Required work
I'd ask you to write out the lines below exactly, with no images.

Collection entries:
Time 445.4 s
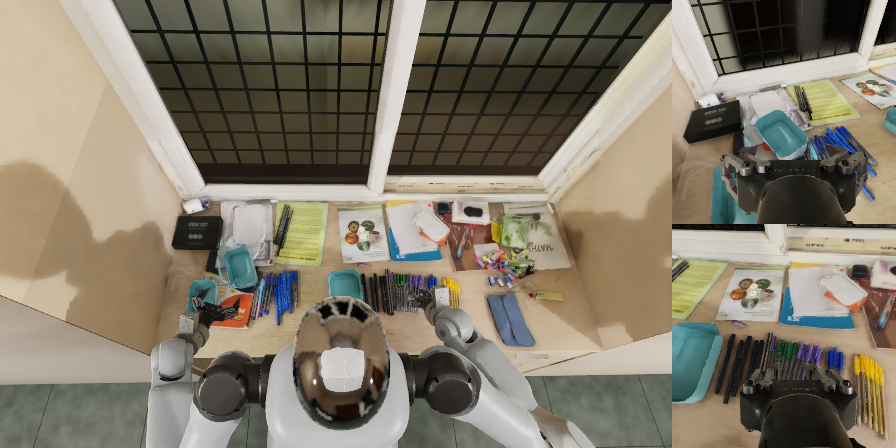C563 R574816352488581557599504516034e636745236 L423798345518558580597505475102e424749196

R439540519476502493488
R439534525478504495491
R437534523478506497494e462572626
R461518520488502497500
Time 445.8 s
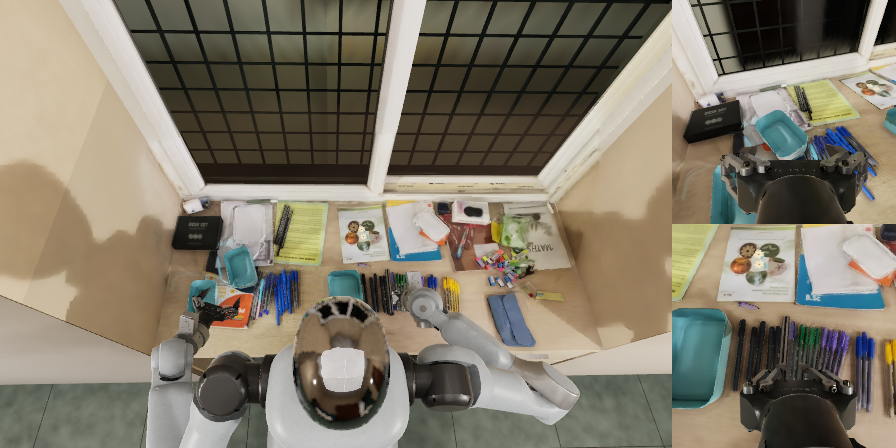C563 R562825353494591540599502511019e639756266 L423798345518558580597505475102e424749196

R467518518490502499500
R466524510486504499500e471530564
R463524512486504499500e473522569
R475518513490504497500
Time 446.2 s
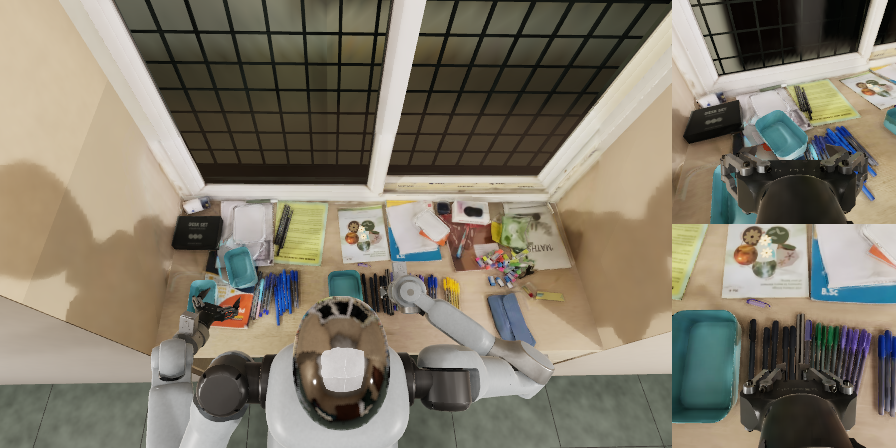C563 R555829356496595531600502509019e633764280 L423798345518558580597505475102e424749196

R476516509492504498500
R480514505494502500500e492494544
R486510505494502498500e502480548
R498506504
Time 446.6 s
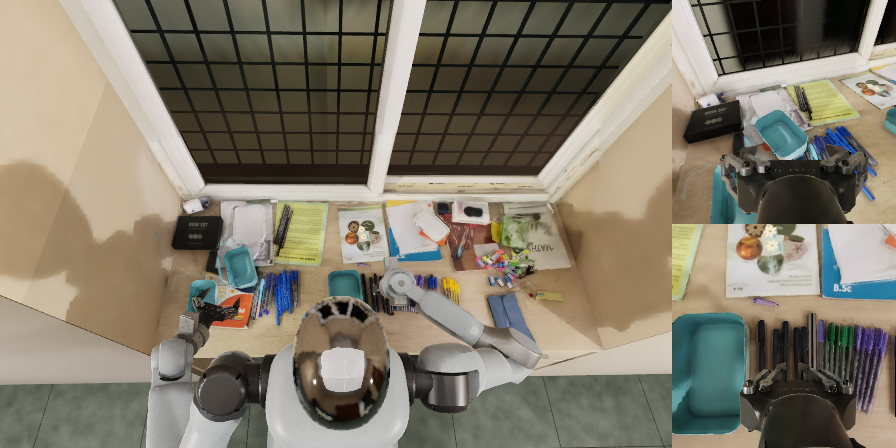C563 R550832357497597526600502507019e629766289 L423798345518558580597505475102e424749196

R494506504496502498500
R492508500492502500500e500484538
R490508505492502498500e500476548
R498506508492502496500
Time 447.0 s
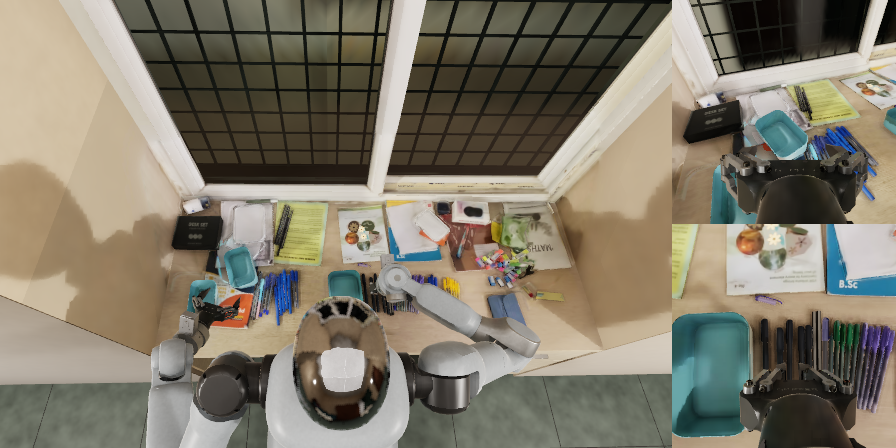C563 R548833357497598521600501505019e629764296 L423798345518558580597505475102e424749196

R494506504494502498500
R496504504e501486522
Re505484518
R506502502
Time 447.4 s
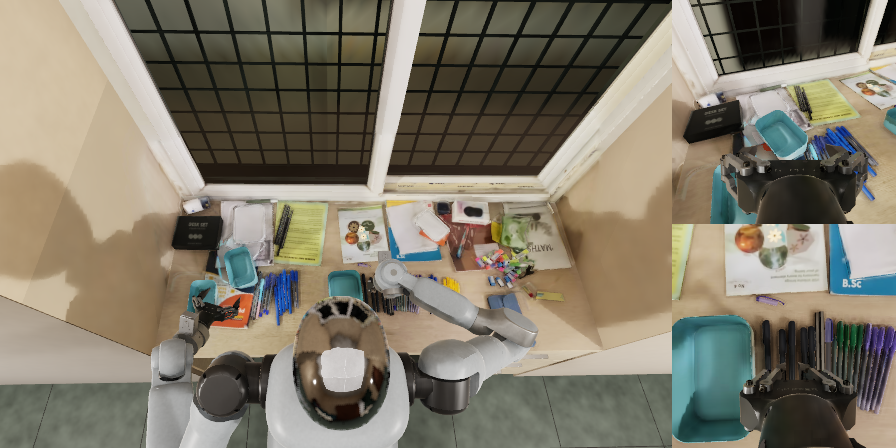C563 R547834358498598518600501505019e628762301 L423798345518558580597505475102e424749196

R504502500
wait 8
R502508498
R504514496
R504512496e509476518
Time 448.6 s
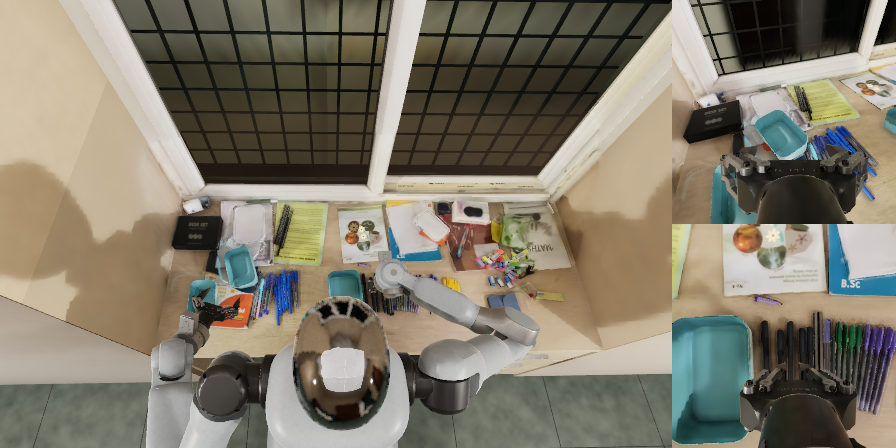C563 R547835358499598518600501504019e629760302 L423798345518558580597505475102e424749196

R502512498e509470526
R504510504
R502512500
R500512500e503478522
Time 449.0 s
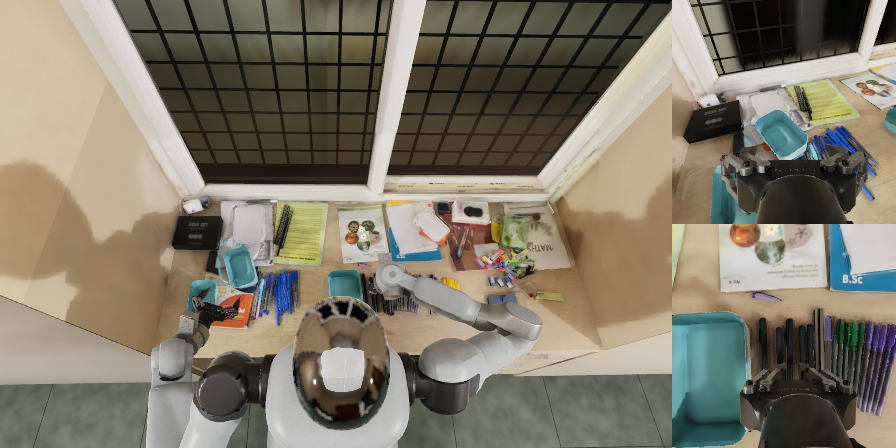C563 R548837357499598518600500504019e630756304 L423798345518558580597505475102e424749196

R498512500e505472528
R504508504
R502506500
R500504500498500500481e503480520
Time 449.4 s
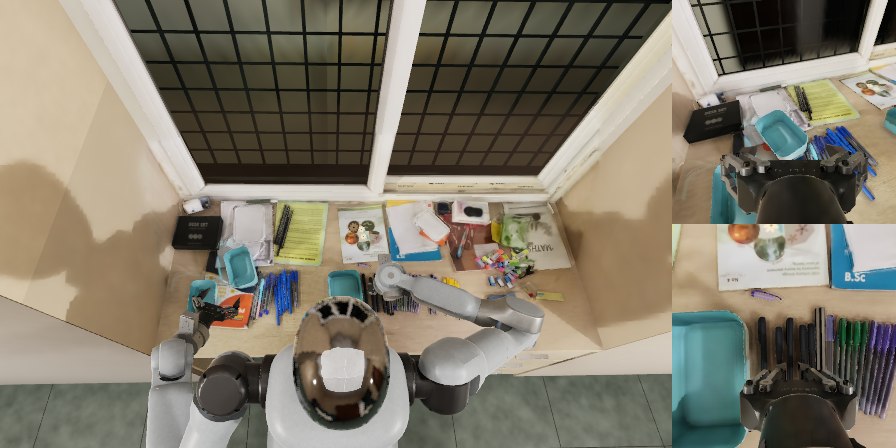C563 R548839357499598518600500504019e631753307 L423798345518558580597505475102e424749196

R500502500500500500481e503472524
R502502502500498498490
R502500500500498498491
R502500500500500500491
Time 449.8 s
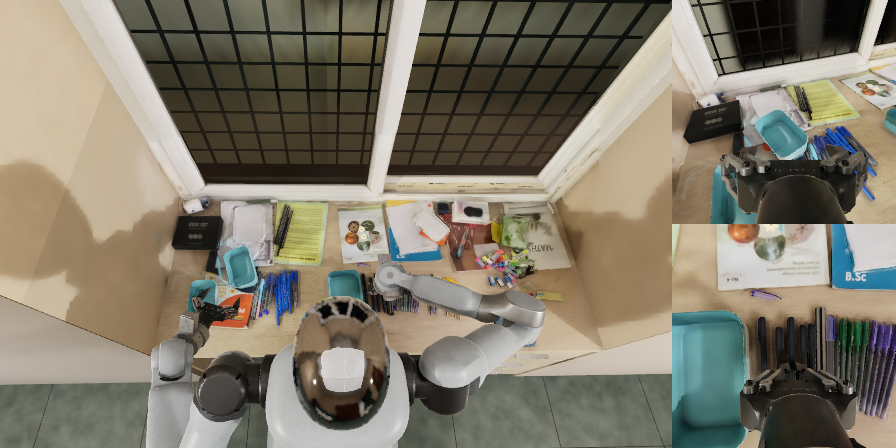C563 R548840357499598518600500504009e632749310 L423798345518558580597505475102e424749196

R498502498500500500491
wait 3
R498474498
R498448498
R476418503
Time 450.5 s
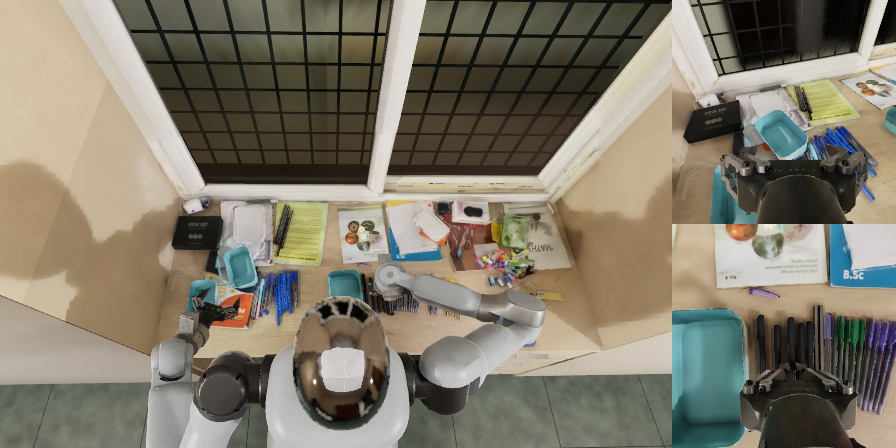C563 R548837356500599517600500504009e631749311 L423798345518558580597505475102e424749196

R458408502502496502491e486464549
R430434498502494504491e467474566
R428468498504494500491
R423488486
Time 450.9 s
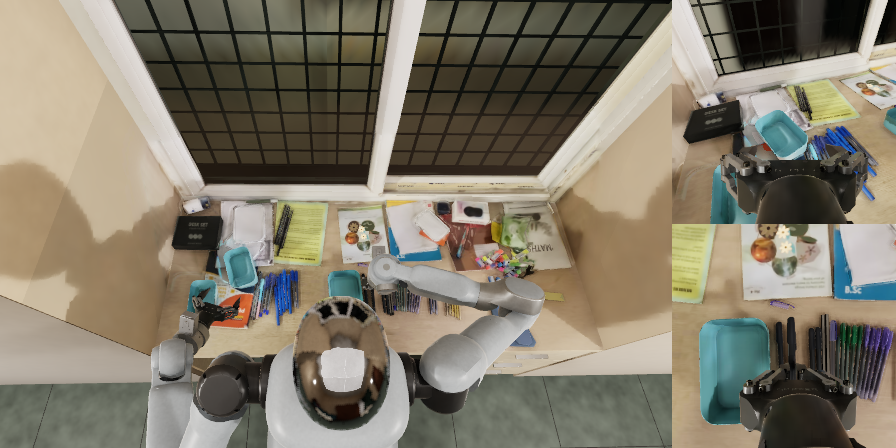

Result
Time 445.4 s
C563 R574816352488581557599504516034e636745236 L423798345518558580597505475102e424749196

R439540519476502493488
R439534525478504495491
R437534523478506497494e462572626
R461518520488502497500
Time 445.8 s
C563 R562825353494591540599502511019e639756266 L423798345518558580597505475102e424749196

R467518518490502499500
R466524510486504499500e471530564
R463524512486504499500e473522569
R475518513490504497500
Time 446.2 s
C563 R555829356496595531600502509019e633764280 L423798345518558580597505475102e424749196

R476516509492504498500
R480514505494502500500e492494544
R486510505494502498500e502480548
R498506504
Time 446.6 s
C563 R550832357497597526600502507019e629766289 L423798345518558580597505475102e424749196

R494506504496502498500
R492508500492502500500e500484538
R490508505492502498500e500476548
R498506508492502496500
Time 447.0 s
C563 R548833357497598521600501505019e629764296 L423798345518558580597505475102e424749196

R494506504494502498500
R496504504e501486522
Re505484518
R506502502
Time 447.4 s
C563 R547834358498598518600501505019e628762301 L423798345518558580597505475102e424749196

R504502500
wait 8
R502508498
R504514496
R504512496e509476518
Time 448.6 s
C563 R547835358499598518600501504019e629760302 L423798345518558580597505475102e424749196

R502512498e509470526
R504510504
R502512500
R500512500e503478522
Time 449.0 s
C563 R548837357499598518600500504019e630756304 L423798345518558580597505475102e424749196

R498512500e505472528
R504508504
R502506500
R500504500498500500481e503480520
Time 449.4 s
C563 R548839357499598518600500504019e631753307 L423798345518558580597505475102e424749196

R500502500500500500481e503472524
R502502502500498498490
R502500500500498498491
R502500500500500500491
Time 449.8 s
C563 R548840357499598518600500504009e632749310 L423798345518558580597505475102e424749196

R498502498500500500491
wait 3
R498474498
R498448498
R476418503
Time 450.5 s
C563 R548837356500599517600500504009e631749311 L423798345518558580597505475102e424749196

R458408502502496502491e486464549
R430434498502494504491e467474566
R428468498504494500491
R423488486
Time 450.9 s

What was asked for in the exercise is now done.